The thing that keeps most people from taking the leap to self-employment is the income uncertainty. They are afraid they won't make money.
But, even after draining my bank account. Even after sitting down with my husband to have difficult conversations about money. Even after laying awake at night wondering what will happen when a contract ends...
...the hardest thing about working for myself has been feeling like I am alone.
All it takes is putting on real clothes and heading to a coffee shop, my co-working space, or on a walk to the dog park in the middle of the day to realize: I am not alone.
There are thousands of other people, just like me, who are loving and struggling with entrepreneurship.
I've learned to schedule morning coffee meetings, so I'm forced to get ready and out of the house. I joined an accountability group with other kick-ass business owners who challenge and support me. I am a member of a co-working space because merely being in a room with other entrepreneurs helps me get 10x more done in a day.

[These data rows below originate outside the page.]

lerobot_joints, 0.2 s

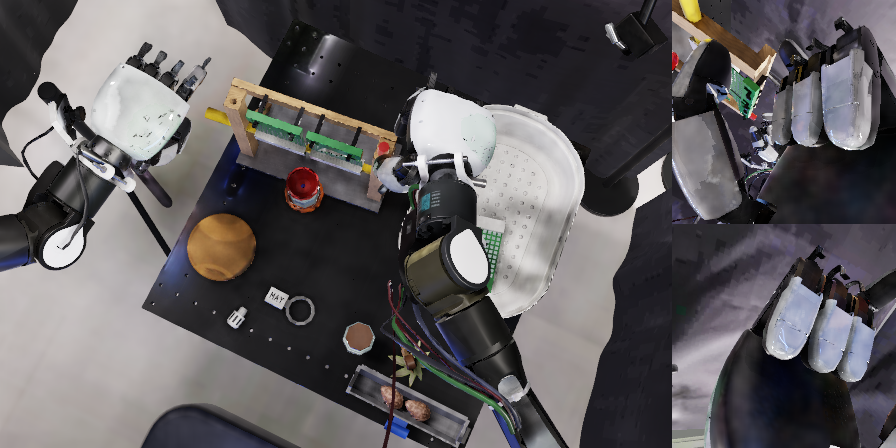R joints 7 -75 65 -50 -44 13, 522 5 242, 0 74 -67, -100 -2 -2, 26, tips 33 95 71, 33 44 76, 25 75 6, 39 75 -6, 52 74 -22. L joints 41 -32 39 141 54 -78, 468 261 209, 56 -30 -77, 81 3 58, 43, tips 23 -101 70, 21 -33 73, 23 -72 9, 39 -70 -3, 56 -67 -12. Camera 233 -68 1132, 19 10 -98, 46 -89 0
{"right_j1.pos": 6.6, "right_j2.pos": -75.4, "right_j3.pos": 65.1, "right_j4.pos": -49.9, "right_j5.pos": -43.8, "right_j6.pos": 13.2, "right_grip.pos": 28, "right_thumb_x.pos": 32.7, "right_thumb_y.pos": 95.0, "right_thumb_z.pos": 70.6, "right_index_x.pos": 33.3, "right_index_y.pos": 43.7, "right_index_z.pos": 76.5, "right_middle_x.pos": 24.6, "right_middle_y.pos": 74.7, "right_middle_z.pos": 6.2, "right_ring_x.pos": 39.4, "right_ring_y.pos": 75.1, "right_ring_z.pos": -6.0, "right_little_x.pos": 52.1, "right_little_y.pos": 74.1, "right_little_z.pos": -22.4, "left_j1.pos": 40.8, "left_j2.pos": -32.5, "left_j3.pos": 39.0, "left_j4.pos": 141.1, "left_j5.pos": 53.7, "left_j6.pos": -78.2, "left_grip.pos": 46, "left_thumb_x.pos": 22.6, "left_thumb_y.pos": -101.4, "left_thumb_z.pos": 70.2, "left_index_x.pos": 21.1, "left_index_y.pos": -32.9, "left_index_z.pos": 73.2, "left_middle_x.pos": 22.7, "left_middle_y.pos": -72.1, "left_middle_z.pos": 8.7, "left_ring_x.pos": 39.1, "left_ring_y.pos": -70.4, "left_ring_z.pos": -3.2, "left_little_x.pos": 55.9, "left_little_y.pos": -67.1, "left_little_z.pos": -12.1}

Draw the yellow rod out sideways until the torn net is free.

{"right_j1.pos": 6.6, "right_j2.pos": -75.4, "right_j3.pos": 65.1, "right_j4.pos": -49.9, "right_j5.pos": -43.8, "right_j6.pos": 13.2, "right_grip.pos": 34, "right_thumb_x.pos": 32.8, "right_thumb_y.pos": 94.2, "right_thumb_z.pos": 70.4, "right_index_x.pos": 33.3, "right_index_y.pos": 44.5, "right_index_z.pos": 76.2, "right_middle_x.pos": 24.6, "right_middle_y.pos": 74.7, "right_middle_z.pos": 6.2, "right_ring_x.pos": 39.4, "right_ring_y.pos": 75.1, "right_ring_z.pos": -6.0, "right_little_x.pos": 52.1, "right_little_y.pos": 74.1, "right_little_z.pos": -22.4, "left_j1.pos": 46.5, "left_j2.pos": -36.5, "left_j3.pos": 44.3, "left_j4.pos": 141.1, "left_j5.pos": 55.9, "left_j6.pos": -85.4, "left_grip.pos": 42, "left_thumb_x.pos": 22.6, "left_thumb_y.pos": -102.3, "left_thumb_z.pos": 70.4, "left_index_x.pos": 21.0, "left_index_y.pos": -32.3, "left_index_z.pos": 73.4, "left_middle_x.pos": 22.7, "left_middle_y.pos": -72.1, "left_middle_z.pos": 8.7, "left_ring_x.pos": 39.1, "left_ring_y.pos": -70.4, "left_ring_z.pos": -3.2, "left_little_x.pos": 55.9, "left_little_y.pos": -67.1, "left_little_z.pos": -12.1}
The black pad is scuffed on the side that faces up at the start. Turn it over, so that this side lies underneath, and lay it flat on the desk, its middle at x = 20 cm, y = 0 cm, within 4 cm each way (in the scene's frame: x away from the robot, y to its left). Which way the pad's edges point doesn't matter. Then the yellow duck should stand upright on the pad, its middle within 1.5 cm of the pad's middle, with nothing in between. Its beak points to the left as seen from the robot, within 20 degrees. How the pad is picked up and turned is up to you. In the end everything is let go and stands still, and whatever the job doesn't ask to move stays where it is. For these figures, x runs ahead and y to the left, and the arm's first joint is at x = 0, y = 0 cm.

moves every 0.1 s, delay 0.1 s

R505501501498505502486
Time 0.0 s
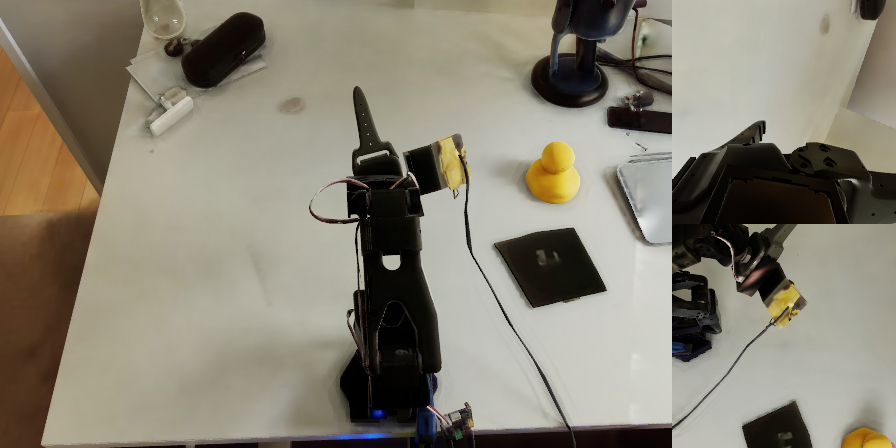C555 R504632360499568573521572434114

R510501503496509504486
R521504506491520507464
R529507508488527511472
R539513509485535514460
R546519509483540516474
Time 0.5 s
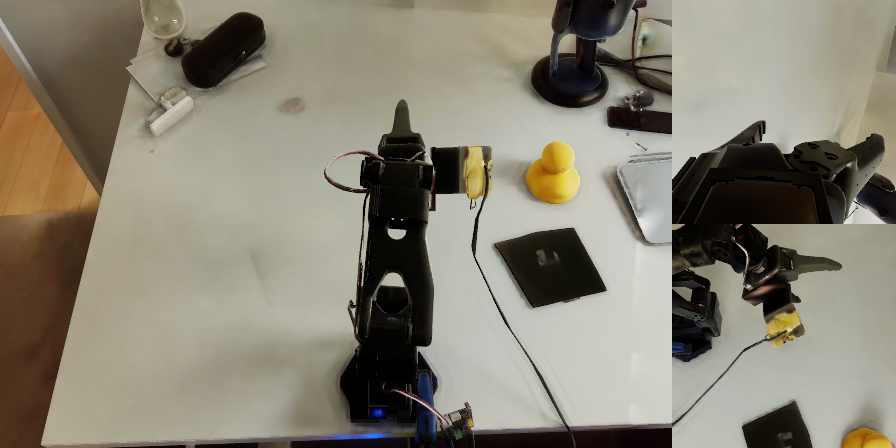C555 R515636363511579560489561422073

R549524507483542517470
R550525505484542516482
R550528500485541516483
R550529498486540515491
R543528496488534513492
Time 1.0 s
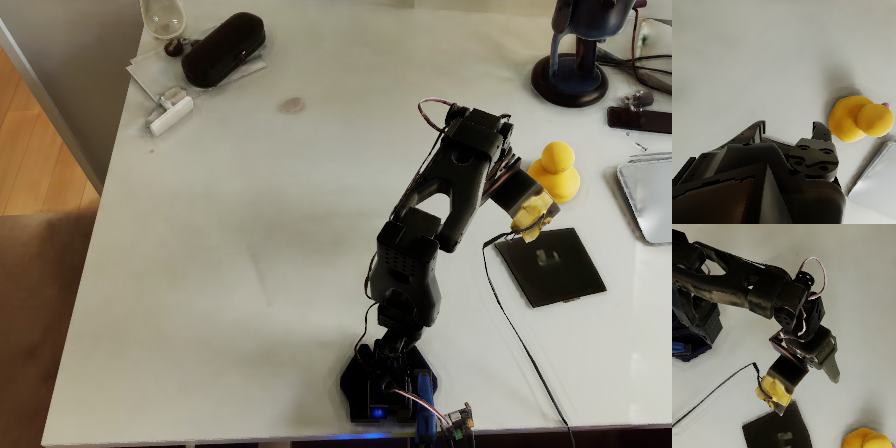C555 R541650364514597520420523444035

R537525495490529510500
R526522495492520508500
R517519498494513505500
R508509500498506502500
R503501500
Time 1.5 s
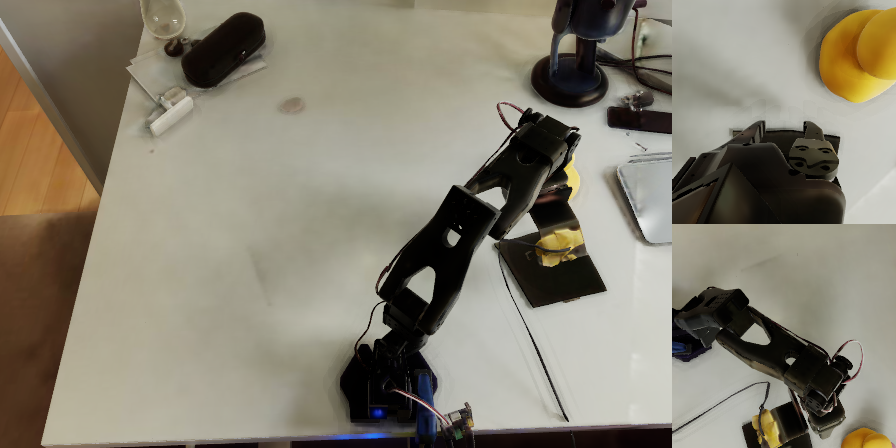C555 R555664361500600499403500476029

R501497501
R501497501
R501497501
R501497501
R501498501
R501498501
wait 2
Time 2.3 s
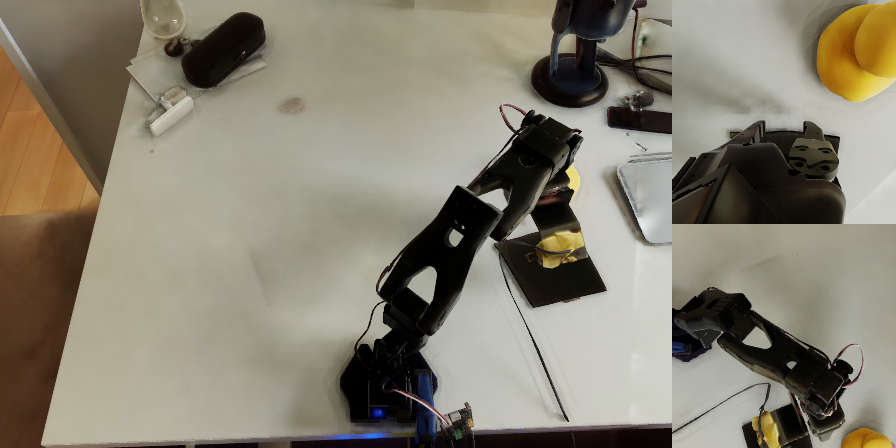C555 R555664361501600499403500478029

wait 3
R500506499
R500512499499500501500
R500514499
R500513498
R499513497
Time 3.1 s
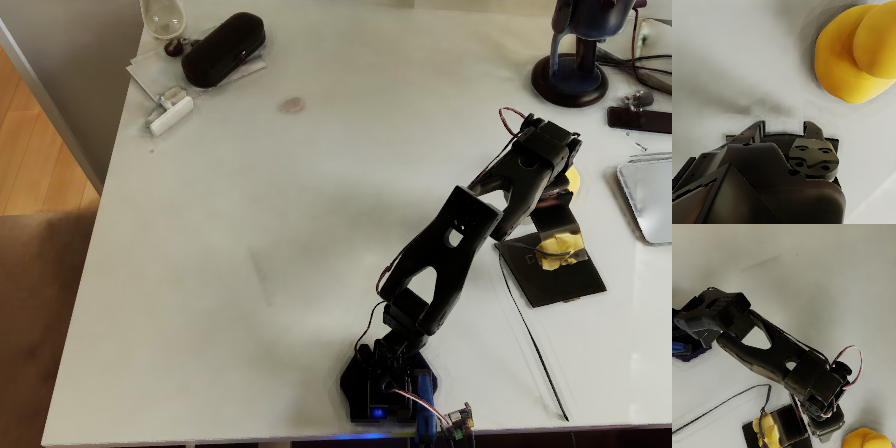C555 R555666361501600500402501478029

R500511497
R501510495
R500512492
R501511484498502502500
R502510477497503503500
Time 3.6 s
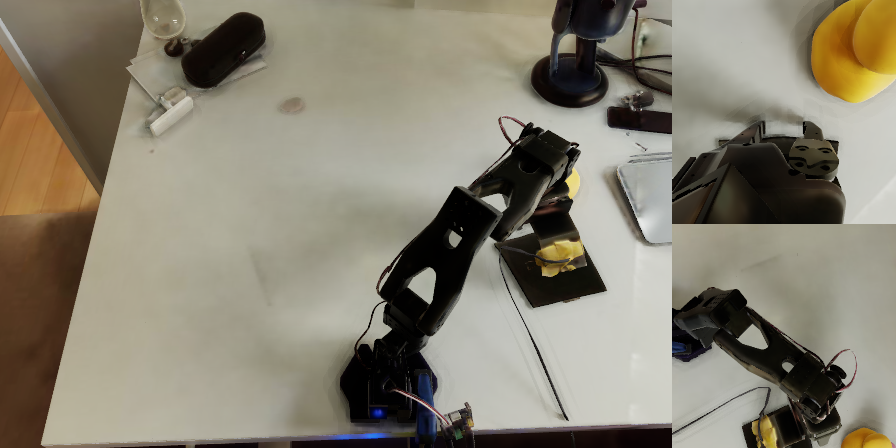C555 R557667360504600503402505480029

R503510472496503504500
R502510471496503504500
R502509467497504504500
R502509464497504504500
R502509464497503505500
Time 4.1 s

When I'm feeling down, the only thing I want to do is work from home and change out of one pair of pajamas into a new pair of pajamas.
But I'm always - ALWAYS - more energized, creative, productive, and happy when I get out of the house.
This blog was too long.
I guess I had to make up for the last year and a half of absolutely zero blogging. So I'll include a cute picture of my dog to make it worth it for the 3 people that read this. (Hi, Mom!)
The over/under on me writing another blog is set at 6 months. I'm taking the over. (Unless, of course, you tell me you WANT another blog about my adventures in entrepreneurship and then Helper Robin will get right on it.)